John Dubois, Lessee of Oliver Wolcott, Plaintiff In Error v. Andrew Hepburn

Decision Date01 January 1836
Citation9 L.Ed. 325,10 Pet. 1,35 U.S. 1
PartiesJOHN DUBOIS, LESSEE OF OLIVER S. WOLCOTT, PLAINTIFF IN ERROR v. ANDREW D. HEPBURN
CourtU.S. Supreme Court

ERROR to the circuit court of the United States for the western district of Pennsylvania.

The plaintiff in error instituted an ejectment for a tract of land situated in Lycoming county, in the State of Pennsylvania; and exhibited a title, regularly deduced, under a patent granted to Joseph Fearon, dated 19th September 1796.

The title claimed by the defendant was derived from a purchase at a sale of the land made by the treasurer of the county of Lycoming, on the 12th of June 1826, for county and road taxes, regularly assessed on the same; the county taxes prior to the 1st of February 1825, and the road taxes on the 22d April 1825. The whole of the land in controversy was sold for five dollars and fifty-two and a half cents, the alleged amount of the taxes and costs. On the 15th July 1826, the treasurer of the county conveyed the premises to the defendant.

It appeared in evidence that the heirs and legal representatives of Joseph Fearon, the patentee of the land in controversy, were the children of Abel Fearon and Robert Fearon, and the brothers of Joseph Fearon; both brothers having died in the life-time of the patentee: and on the 26th March 1825, partition of the real estate of Joseph Fearon was made between the two branches of the Fearon family, by which the premises in this ejectment were, inter alia, allotted to the heirs of Abel Fearon, in consideration of a moiety of the lands of the intestate having been allotted to the heirs of William Fearon. On the 27th March 1827, partition of the portion of the real estate allotted to the heirs of Abel Fearon; and the tract of land in controversy, became the property, by this partition, of Jacob Fox and wife, late Elizabeth Fearon, from whom the plaintiff in the ejectment held, by intermediate conveyances, the premises in controversy, in fee simple.

The plaintiff, in order to overthrow the alleged tax title, set up by the defendant, gave in evidence an alleged redemption of the said tract, No. 5615, by a tender, both to the county treasurer and the defendant, within two years after the said sale, of the full amount of the said taxes, and costs, and twenty-five per centum upon the aggregate amount thereof, as called for by law.

The case came on for trial by a jury, at January term 1833, and the plaintiff's counsel requested the court to instruct the jury—

1st. That under the act directing the mode of selling unseated lands for taxes, and its several amendments and supplements, any person may legally pay the taxes due on such land.

2d. That any man who may legally pay such taxes, may legally redeem such land sold for taxes, within the term specified in said acts.

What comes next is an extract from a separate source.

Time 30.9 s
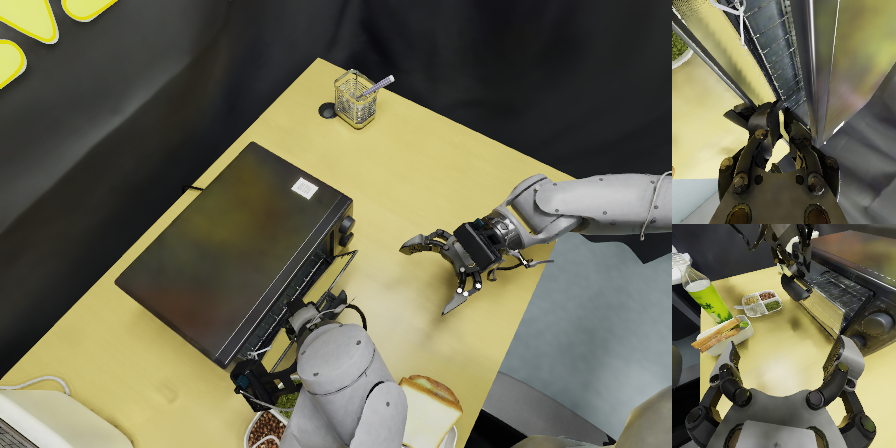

3. That any person has a right to redeem such land so sold, by a payment of the tax, costs, and per centage, within the time named in the said acts.

4. That any person having or believing himself to have an interest in the lands so sold, has a right to redeem the same within the period named in the said act.

5. That any person connected by blood, or by title, with the owner or supposed owner of the lands so sold, has a right so to redeem the same.

6. That any person having the charge of such lands from the owner, during his life, after his decease intestate, and without a countermand of such charge, has a right to redeem such lands so sold.

7. That the treasurer under the said acts is an officer ministerial, and not judicial, and that he is bound to receive, under the above acts, the redemption money for the land so sold, under the facts severally above set forth.

8. That the treasurer has no authority to decide in whom the title or ownership of such lands so sold and offered to be redeemed, is vested.

9. That the refusal of said treasurer to receive the redemption-money for lands so sold, is equivalent to, and dispenses with a tender of the same.

10. That if the plaintiff, Oliver S. Wolcott, and the defendant, Andrew D. Hepburn, were citizens of different states at the time of the action brought, that is to say, that Andrew D. Hepburn was a citizen of Pennsylvania, and Oliver S. Wolcott was a citizen of Connecticut, or of any other State of the United States, the jurisdiction of this court attached; and that such jurisdiction was not divested by any change of citizenship or domicil by the said Oliver S. Wolcott, after the institution of this suit.

11. That a citizen of the United States, born in the State of Connecticut, who resided until his marriage and settled there upon his marriage, gained thereby a citizenship and domicil by origin; which is not divested or changed unless there be proved a citizenship and domicil acquired by the said Oliver S. Wolcott elsewhere, in some other State or jurisdiction.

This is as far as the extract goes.